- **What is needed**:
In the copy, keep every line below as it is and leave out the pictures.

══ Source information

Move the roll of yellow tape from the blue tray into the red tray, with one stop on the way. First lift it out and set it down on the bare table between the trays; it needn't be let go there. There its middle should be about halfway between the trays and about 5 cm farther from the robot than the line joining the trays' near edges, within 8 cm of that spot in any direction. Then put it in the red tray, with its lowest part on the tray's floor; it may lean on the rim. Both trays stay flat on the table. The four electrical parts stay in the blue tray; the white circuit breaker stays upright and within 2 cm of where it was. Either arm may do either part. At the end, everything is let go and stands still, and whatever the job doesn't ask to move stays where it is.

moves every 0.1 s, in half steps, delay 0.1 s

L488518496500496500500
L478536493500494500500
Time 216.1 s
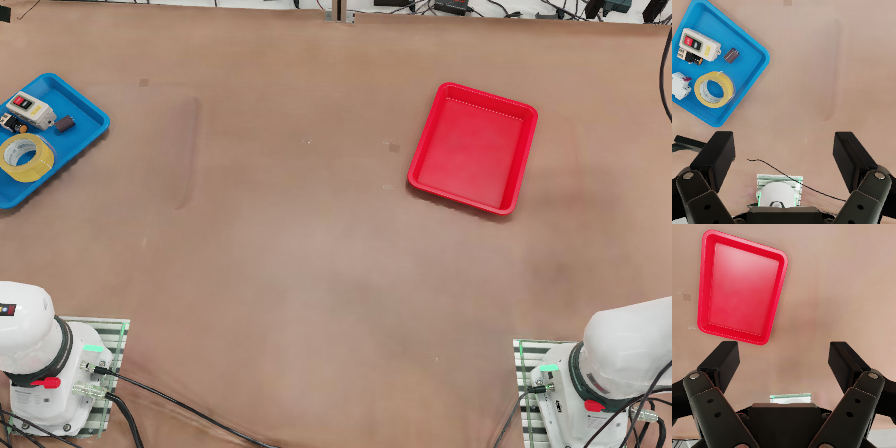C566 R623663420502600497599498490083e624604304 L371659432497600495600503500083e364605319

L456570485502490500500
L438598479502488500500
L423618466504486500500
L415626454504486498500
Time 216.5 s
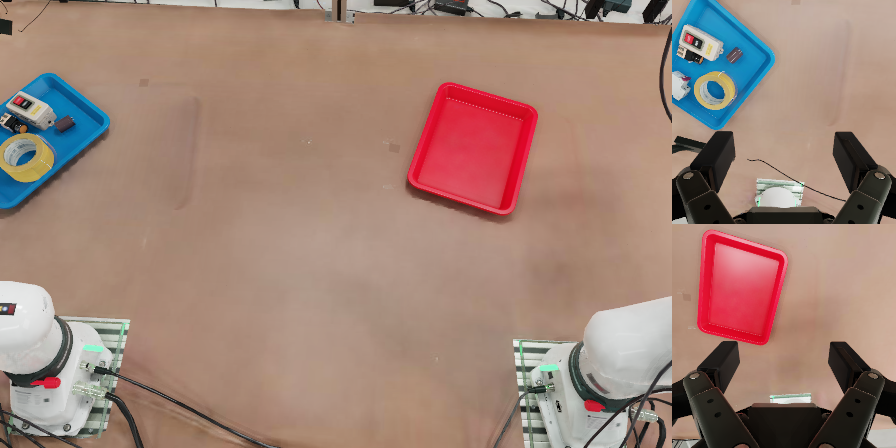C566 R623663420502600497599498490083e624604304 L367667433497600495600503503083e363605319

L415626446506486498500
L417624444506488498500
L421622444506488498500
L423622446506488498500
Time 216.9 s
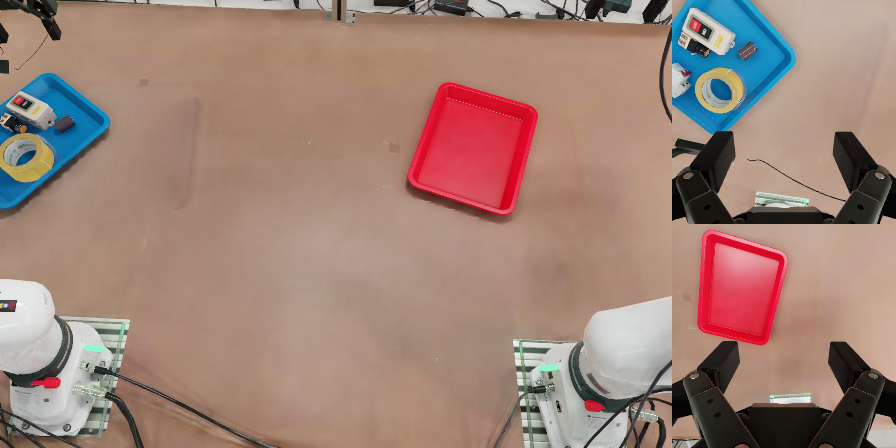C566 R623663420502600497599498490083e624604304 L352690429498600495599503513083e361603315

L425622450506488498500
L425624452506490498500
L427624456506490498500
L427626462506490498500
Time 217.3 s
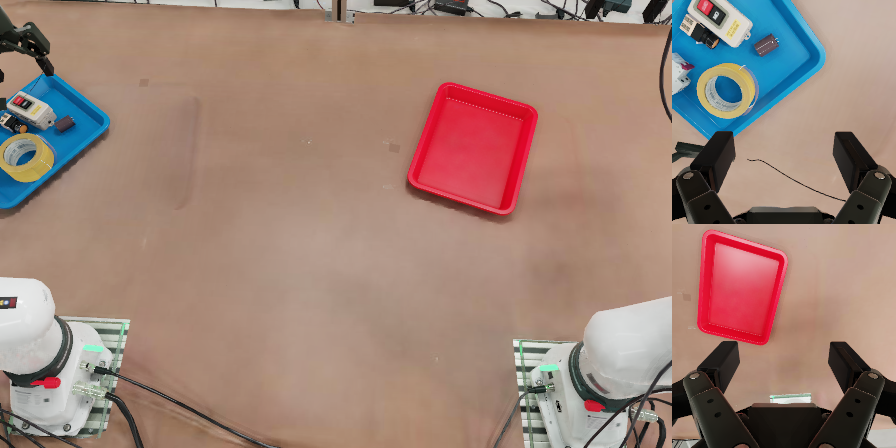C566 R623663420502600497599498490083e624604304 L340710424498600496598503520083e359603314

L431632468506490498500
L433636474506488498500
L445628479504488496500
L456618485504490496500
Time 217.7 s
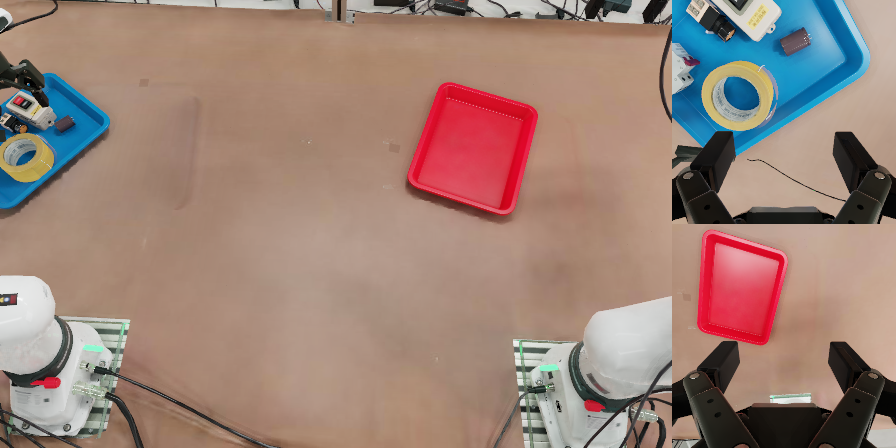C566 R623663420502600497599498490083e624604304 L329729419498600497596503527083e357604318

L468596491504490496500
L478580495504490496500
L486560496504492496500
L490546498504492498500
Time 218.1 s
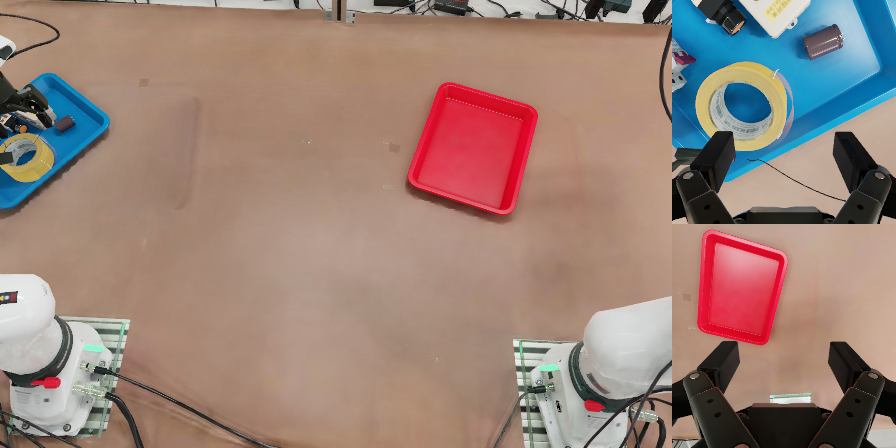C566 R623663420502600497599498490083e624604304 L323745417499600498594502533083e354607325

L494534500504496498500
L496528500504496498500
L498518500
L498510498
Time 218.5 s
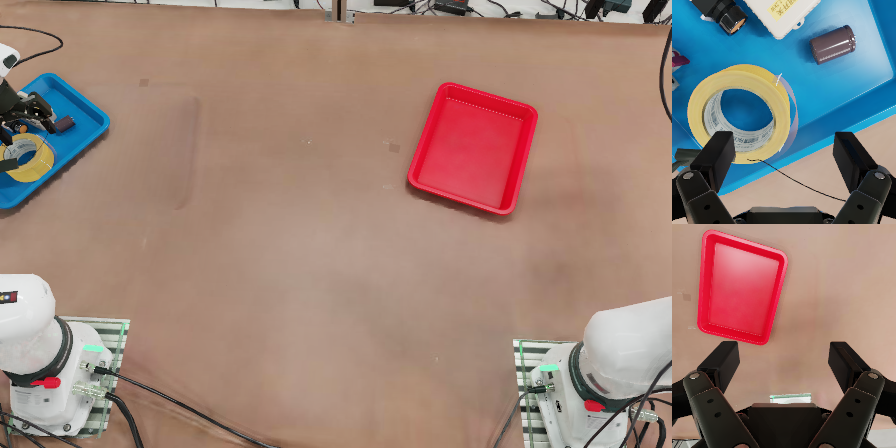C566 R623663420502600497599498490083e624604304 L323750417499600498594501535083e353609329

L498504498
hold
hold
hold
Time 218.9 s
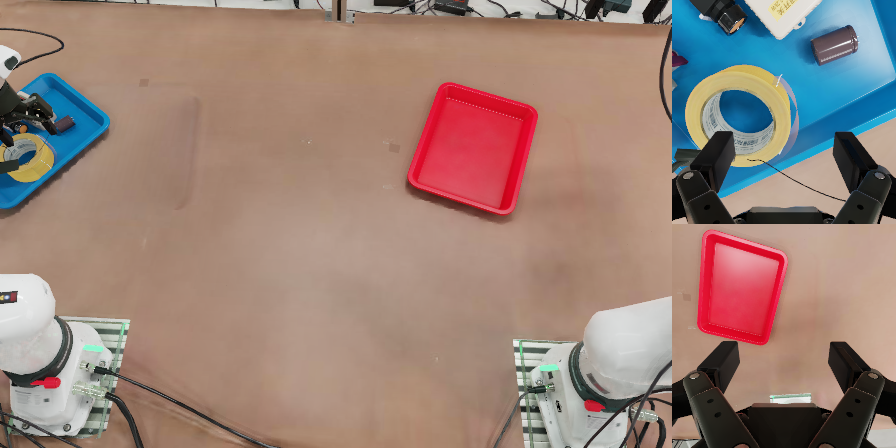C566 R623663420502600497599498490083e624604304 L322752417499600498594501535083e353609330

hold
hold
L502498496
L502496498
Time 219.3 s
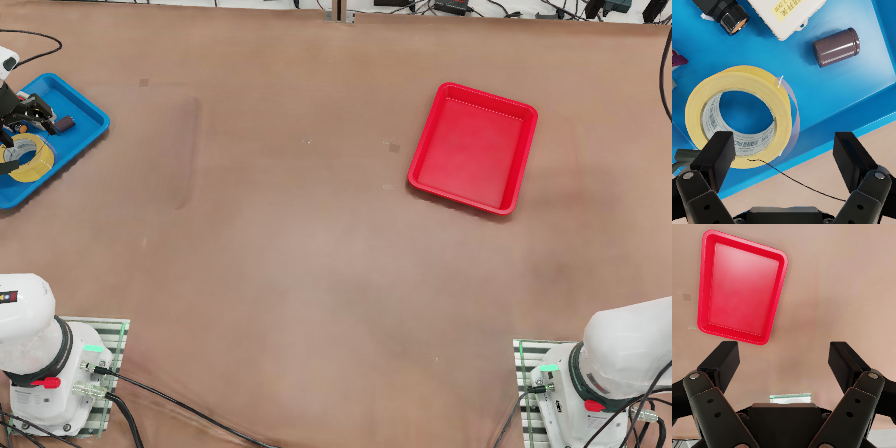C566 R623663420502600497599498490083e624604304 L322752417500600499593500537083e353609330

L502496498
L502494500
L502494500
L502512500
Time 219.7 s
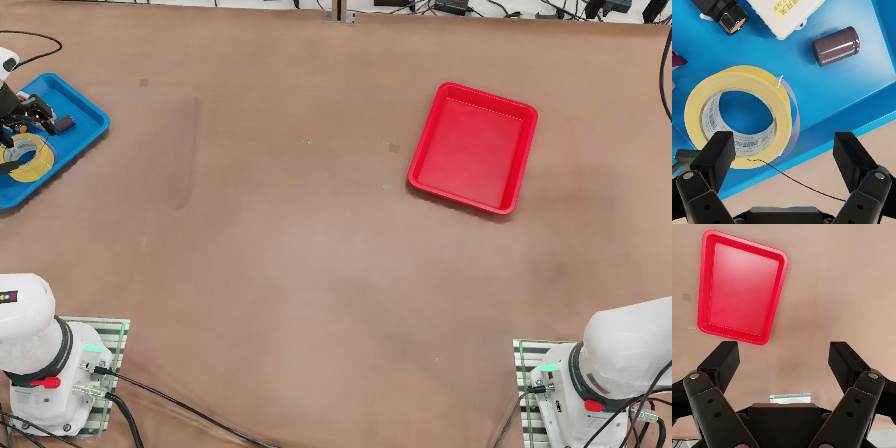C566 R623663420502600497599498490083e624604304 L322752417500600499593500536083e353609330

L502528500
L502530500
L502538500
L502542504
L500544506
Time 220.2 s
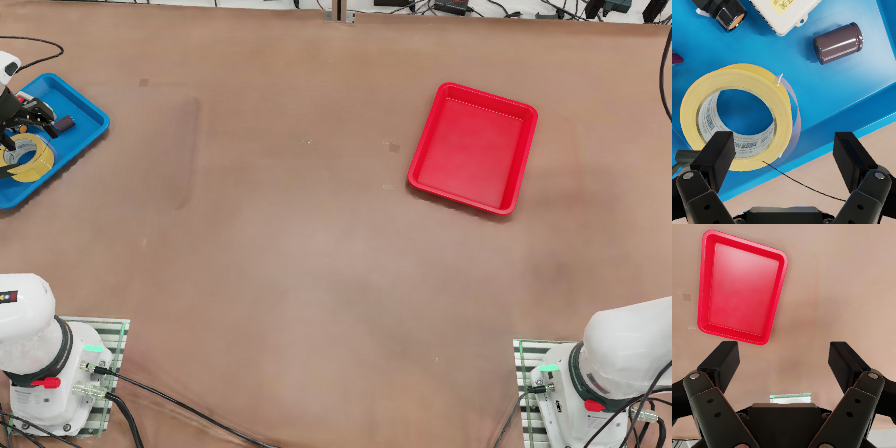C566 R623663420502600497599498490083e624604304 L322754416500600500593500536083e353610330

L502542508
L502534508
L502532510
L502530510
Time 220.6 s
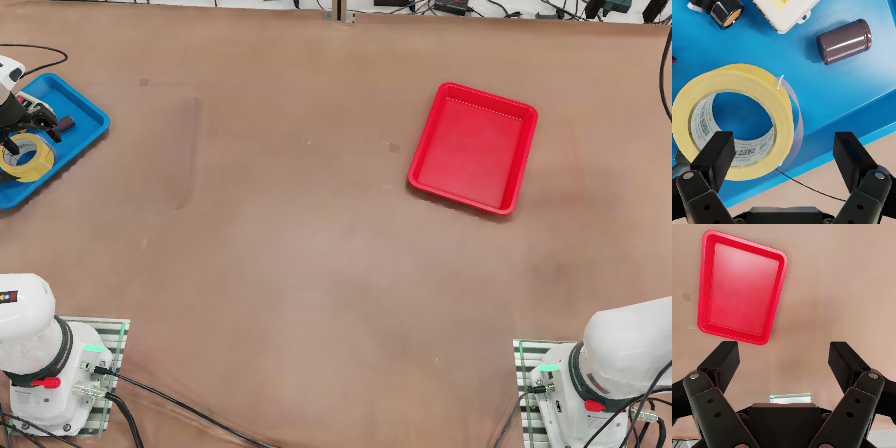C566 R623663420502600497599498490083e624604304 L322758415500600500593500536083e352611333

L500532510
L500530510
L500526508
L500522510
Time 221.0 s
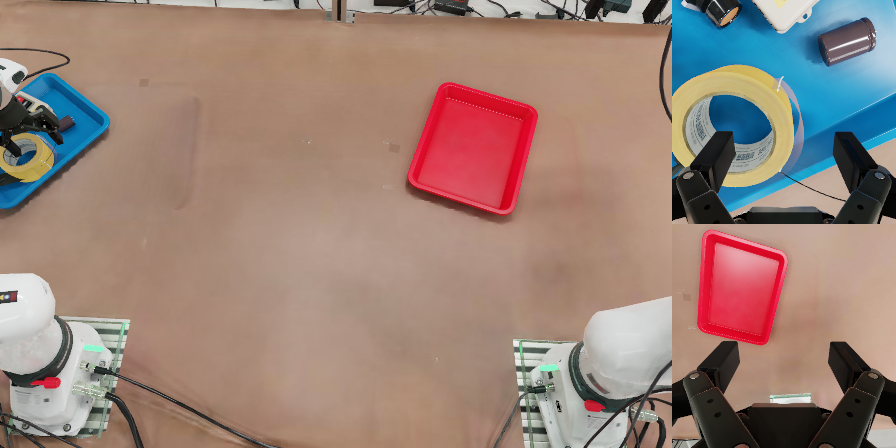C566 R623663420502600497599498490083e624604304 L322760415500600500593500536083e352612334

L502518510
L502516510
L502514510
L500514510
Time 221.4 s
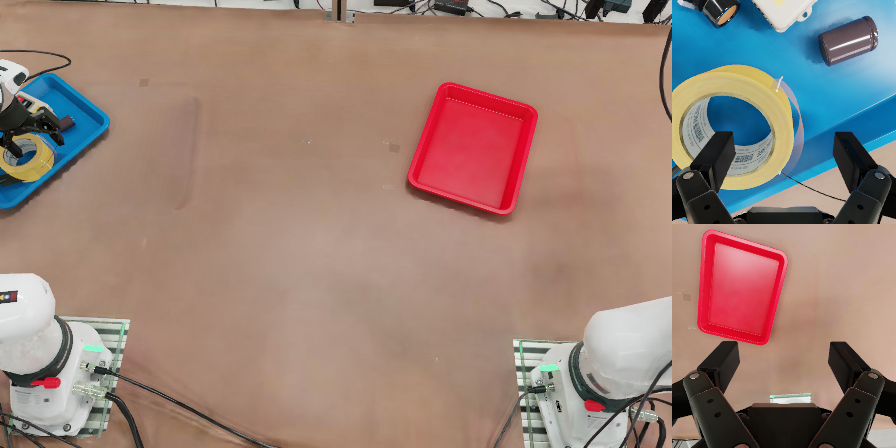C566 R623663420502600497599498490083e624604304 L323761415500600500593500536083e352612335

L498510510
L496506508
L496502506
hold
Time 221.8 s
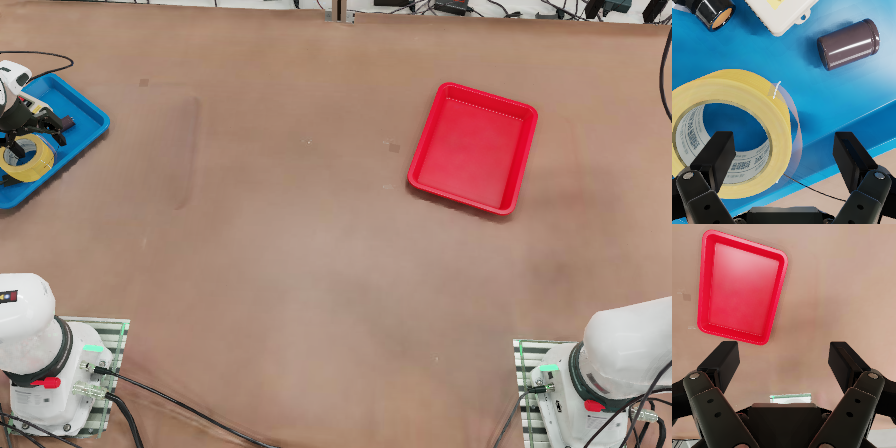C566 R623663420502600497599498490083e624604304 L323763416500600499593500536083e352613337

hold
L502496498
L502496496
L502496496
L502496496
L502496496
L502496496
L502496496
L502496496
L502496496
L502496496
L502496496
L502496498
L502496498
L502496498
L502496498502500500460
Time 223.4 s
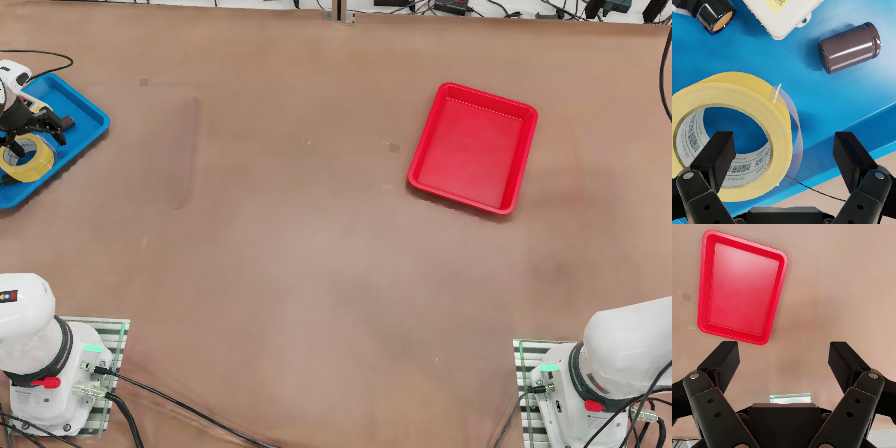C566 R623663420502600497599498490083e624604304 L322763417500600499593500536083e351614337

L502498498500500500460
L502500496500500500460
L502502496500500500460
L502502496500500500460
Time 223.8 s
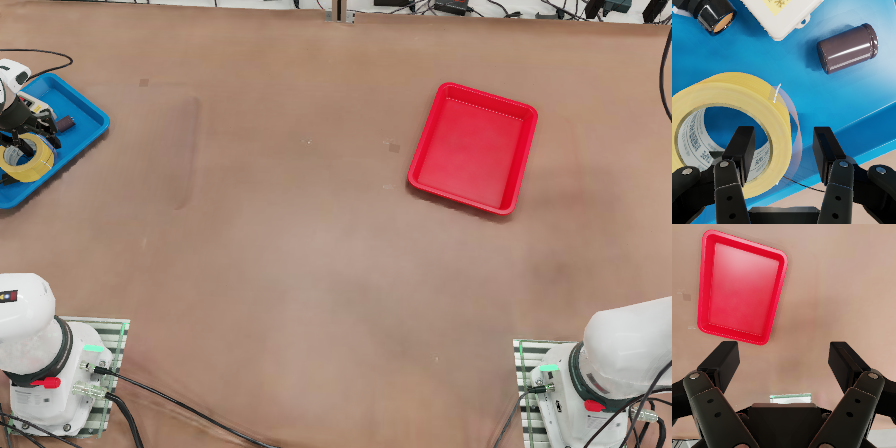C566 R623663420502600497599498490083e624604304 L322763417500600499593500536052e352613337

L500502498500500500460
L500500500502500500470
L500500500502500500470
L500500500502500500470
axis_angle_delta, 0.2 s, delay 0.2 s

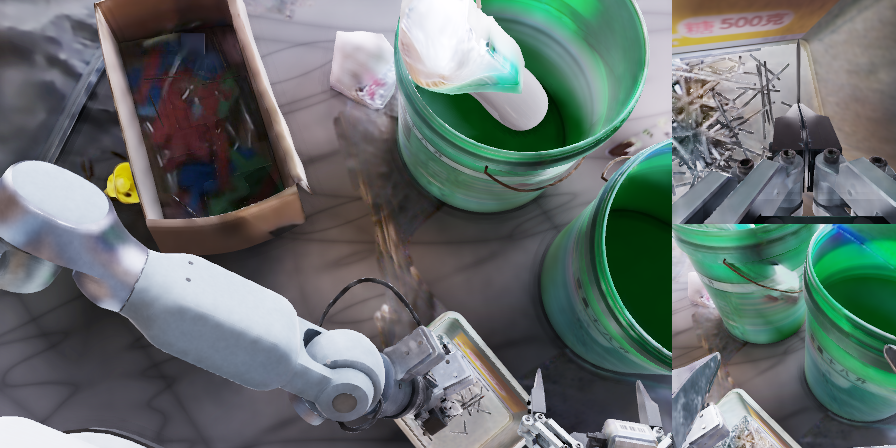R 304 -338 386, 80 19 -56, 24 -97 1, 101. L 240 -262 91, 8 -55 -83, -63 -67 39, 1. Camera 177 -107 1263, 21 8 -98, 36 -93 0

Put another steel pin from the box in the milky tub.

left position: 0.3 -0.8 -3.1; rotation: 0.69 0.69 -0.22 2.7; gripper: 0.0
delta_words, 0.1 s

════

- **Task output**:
Move the roll of yellow tape from the blue tray into the red tray, with one stop on the way. First lift it out and set it down on the bare table between the trays; it needn't be let go there. There its middle should be about halfway between the trays and about 5 cm farther from the robot than the line joining the trays' near edges, within 8 cm of that spot in any direction. Then put it in the red tray, with its lowest part on the tray's floor; it may lean on the rim. Both trays stay flat on the table. The four electrical parts stay in the blue tray; the white circuit breaker stays upright and within 2 cm of where it was. Either arm may do either part. At the end, everything is let go and stands still, and whatever the job doesn't ask to move stays where it is.

moves every 0.1 s, in half steps, delay 0.1 s

L488518496500496500500
L478536493500494500500
Time 216.1 s
C566 R623663420502600497599498490083e624604304 L371659432497600495600503500083e364605319

L456570485502490500500
L438598479502488500500
L423618466504486500500
L415626454504486498500
Time 216.5 s
C566 R623663420502600497599498490083e624604304 L367667433497600495600503503083e363605319

L415626446506486498500
L417624444506488498500
L421622444506488498500
L423622446506488498500
Time 216.9 s
C566 R623663420502600497599498490083e624604304 L352690429498600495599503513083e361603315

L425622450506488498500
L425624452506490498500
L427624456506490498500
L427626462506490498500
Time 217.3 s
C566 R623663420502600497599498490083e624604304 L340710424498600496598503520083e359603314

L431632468506490498500
L433636474506488498500
L445628479504488496500
L456618485504490496500
Time 217.7 s
C566 R623663420502600497599498490083e624604304 L329729419498600497596503527083e357604318

L468596491504490496500
L478580495504490496500
L486560496504492496500
L490546498504492498500
Time 218.1 s
C566 R623663420502600497599498490083e624604304 L323745417499600498594502533083e354607325

L494534500504496498500
L496528500504496498500
L498518500
L498510498
Time 218.5 s
C566 R623663420502600497599498490083e624604304 L323750417499600498594501535083e353609329

L498504498
hold
hold
hold
Time 218.9 s
C566 R623663420502600497599498490083e624604304 L322752417499600498594501535083e353609330

hold
hold
L502498496
L502496498
Time 219.3 s
C566 R623663420502600497599498490083e624604304 L322752417500600499593500537083e353609330

L502496498
L502494500
L502494500
L502512500
Time 219.7 s
C566 R623663420502600497599498490083e624604304 L322752417500600499593500536083e353609330

L502528500
L502530500
L502538500
L502542504
L500544506
Time 220.2 s
C566 R623663420502600497599498490083e624604304 L322754416500600500593500536083e353610330

L502542508
L502534508
L502532510
L502530510
Time 220.6 s
C566 R623663420502600497599498490083e624604304 L322758415500600500593500536083e352611333

L500532510
L500530510
L500526508
L500522510
Time 221.0 s
C566 R623663420502600497599498490083e624604304 L322760415500600500593500536083e352612334

L502518510
L502516510
L502514510
L500514510
Time 221.4 s
C566 R623663420502600497599498490083e624604304 L323761415500600500593500536083e352612335

L498510510
L496506508
L496502506
hold
Time 221.8 s
C566 R623663420502600497599498490083e624604304 L323763416500600499593500536083e352613337

hold
L502496498
L502496496
L502496496
L502496496
L502496496
L502496496
L502496496
L502496496
L502496496
L502496496
L502496496
L502496498
L502496498
L502496498
L502496498502500500460
Time 223.4 s
C566 R623663420502600497599498490083e624604304 L322763417500600499593500536083e351614337

L502498498500500500460
L502500496500500500460
L502502496500500500460
L502502496500500500460
Time 223.8 s
C566 R623663420502600497599498490083e624604304 L322763417500600499593500536052e352613337

L500502498500500500460
L500500500502500500470
L500500500502500500470
L500500500502500500470
axis_angle_delta, 0.2 s, delay 0.2 s

R 304 -338 386, 80 19 -56, 24 -97 1, 101. L 240 -262 91, 8 -55 -83, -63 -67 39, 1. Camera 177 -107 1263, 21 8 -98, 36 -93 0

Put another steel pin from the box in the milky tub.

left position: 0.3 -0.8 -3.1; rotation: 0.69 0.69 -0.22 2.7; gripper: 0.0
delta_words, 0.1 s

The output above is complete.